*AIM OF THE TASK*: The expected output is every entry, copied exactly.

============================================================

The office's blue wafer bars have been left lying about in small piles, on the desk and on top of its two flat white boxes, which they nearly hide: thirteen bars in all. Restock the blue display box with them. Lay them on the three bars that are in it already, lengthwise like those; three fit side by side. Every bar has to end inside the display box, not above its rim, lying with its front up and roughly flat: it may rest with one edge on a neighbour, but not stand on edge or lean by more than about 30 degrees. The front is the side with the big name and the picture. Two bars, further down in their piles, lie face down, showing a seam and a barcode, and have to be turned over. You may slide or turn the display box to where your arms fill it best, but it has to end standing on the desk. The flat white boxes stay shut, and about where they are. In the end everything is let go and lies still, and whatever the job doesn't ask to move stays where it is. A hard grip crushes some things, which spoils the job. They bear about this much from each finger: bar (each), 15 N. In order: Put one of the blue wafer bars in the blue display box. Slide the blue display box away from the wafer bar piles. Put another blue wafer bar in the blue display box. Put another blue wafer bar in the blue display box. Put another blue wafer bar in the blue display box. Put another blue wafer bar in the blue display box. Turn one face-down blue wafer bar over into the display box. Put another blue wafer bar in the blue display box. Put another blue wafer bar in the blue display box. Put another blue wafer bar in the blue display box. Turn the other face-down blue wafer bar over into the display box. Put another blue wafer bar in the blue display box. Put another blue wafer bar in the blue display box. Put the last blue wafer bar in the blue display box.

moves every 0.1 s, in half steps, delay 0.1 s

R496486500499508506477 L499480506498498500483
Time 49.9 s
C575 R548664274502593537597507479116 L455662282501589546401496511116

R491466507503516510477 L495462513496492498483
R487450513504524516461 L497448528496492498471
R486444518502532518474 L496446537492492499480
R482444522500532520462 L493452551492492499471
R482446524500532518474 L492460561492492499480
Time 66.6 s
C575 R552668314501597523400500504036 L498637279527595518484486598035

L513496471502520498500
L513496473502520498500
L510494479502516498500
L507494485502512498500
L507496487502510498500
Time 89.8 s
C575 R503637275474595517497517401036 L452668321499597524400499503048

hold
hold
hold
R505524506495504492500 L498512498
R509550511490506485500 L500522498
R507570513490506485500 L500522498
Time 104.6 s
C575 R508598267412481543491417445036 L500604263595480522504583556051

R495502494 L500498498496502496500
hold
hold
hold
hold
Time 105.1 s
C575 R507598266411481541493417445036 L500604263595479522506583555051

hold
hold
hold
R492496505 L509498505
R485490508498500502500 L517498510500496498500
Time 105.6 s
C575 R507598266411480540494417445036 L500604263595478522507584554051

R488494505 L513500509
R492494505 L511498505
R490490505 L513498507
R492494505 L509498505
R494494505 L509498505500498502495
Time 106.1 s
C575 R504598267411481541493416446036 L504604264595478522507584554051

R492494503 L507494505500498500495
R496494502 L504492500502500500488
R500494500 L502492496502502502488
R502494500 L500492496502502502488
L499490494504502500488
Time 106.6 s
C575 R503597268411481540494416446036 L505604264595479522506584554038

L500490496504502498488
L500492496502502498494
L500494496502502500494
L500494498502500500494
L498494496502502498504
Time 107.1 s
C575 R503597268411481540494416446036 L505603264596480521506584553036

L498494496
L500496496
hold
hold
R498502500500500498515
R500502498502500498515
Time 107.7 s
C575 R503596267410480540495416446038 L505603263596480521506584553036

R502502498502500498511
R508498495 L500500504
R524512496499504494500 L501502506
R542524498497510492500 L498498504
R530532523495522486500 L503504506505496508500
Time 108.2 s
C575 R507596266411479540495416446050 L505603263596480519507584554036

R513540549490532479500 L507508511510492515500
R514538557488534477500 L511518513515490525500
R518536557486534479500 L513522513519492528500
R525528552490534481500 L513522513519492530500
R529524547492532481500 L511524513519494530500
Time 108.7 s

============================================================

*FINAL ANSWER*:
The office's blue wafer bars have been left lying about in small piles, on the desk and on top of its two flat white boxes, which they nearly hide: thirteen bars in all. Restock the blue display box with them. Lay them on the three bars that are in it already, lengthwise like those; three fit side by side. Every bar has to end inside the display box, not above its rim, lying with its front up and roughly flat: it may rest with one edge on a neighbour, but not stand on edge or lean by more than about 30 degrees. The front is the side with the big name and the picture. Two bars, further down in their piles, lie face down, showing a seam and a barcode, and have to be turned over. You may slide or turn the display box to where your arms fill it best, but it has to end standing on the desk. The flat white boxes stay shut, and about where they are. In the end everything is let go and lies still, and whatever the job doesn't ask to move stays where it is. A hard grip crushes some things, which spoils the job. They bear about this much from each finger: bar (each), 15 N. In order: Put one of the blue wafer bars in the blue display box. Slide the blue display box away from the wafer bar piles. Put another blue wafer bar in the blue display box. Put another blue wafer bar in the blue display box. Put another blue wafer bar in the blue display box. Put another blue wafer bar in the blue display box. Turn one face-down blue wafer bar over into the display box. Put another blue wafer bar in the blue display box. Put another blue wafer bar in the blue display box. Put another blue wafer bar in the blue display box. Turn the other face-down blue wafer bar over into the display box. Put another blue wafer bar in the blue display box. Put another blue wafer bar in the blue display box. Put the last blue wafer bar in the blue display box.

moves every 0.1 s, in half steps, delay 0.1 s

R496486500499508506477 L499480506498498500483
Time 49.9 s
C575 R548664274502593537597507479116 L455662282501589546401496511116

R491466507503516510477 L495462513496492498483
R487450513504524516461 L497448528496492498471
R486444518502532518474 L496446537492492499480
R482444522500532520462 L493452551492492499471
R482446524500532518474 L492460561492492499480
Time 66.6 s
C575 R552668314501597523400500504036 L498637279527595518484486598035

L513496471502520498500
L513496473502520498500
L510494479502516498500
L507494485502512498500
L507496487502510498500
Time 89.8 s
C575 R503637275474595517497517401036 L452668321499597524400499503048

hold
hold
hold
R505524506495504492500 L498512498
R509550511490506485500 L500522498
R507570513490506485500 L500522498
Time 104.6 s
C575 R508598267412481543491417445036 L500604263595480522504583556051

R495502494 L500498498496502496500
hold
hold
hold
hold
Time 105.1 s
C575 R507598266411481541493417445036 L500604263595479522506583555051

hold
hold
hold
R492496505 L509498505
R485490508498500502500 L517498510500496498500
Time 105.6 s
C575 R507598266411480540494417445036 L500604263595478522507584554051

R488494505 L513500509
R492494505 L511498505
R490490505 L513498507
R492494505 L509498505
R494494505 L509498505500498502495
Time 106.1 s
C575 R504598267411481541493416446036 L504604264595478522507584554051

R492494503 L507494505500498500495
R496494502 L504492500502500500488
R500494500 L502492496502502502488
R502494500 L500492496502502502488
L499490494504502500488
Time 106.6 s
C575 R503597268411481540494416446036 L505604264595479522506584554038

L500490496504502498488
L500492496502502498494
L500494496502502500494
L500494498502500500494
L498494496502502498504
Time 107.1 s
C575 R503597268411481540494416446036 L505603264596480521506584553036

L498494496
L500496496
hold
hold
R498502500500500498515
R500502498502500498515
Time 107.7 s
C575 R503596267410480540495416446038 L505603263596480521506584553036

R502502498502500498511
R508498495 L500500504
R524512496499504494500 L501502506
R542524498497510492500 L498498504
R530532523495522486500 L503504506505496508500
Time 108.2 s
C575 R507596266411479540495416446050 L505603263596480519507584554036

R513540549490532479500 L507508511510492515500
R514538557488534477500 L511518513515490525500
R518536557486534479500 L513522513519492528500
R525528552490534481500 L513522513519492530500
R529524547492532481500 L511524513519494530500
Time 108.7 s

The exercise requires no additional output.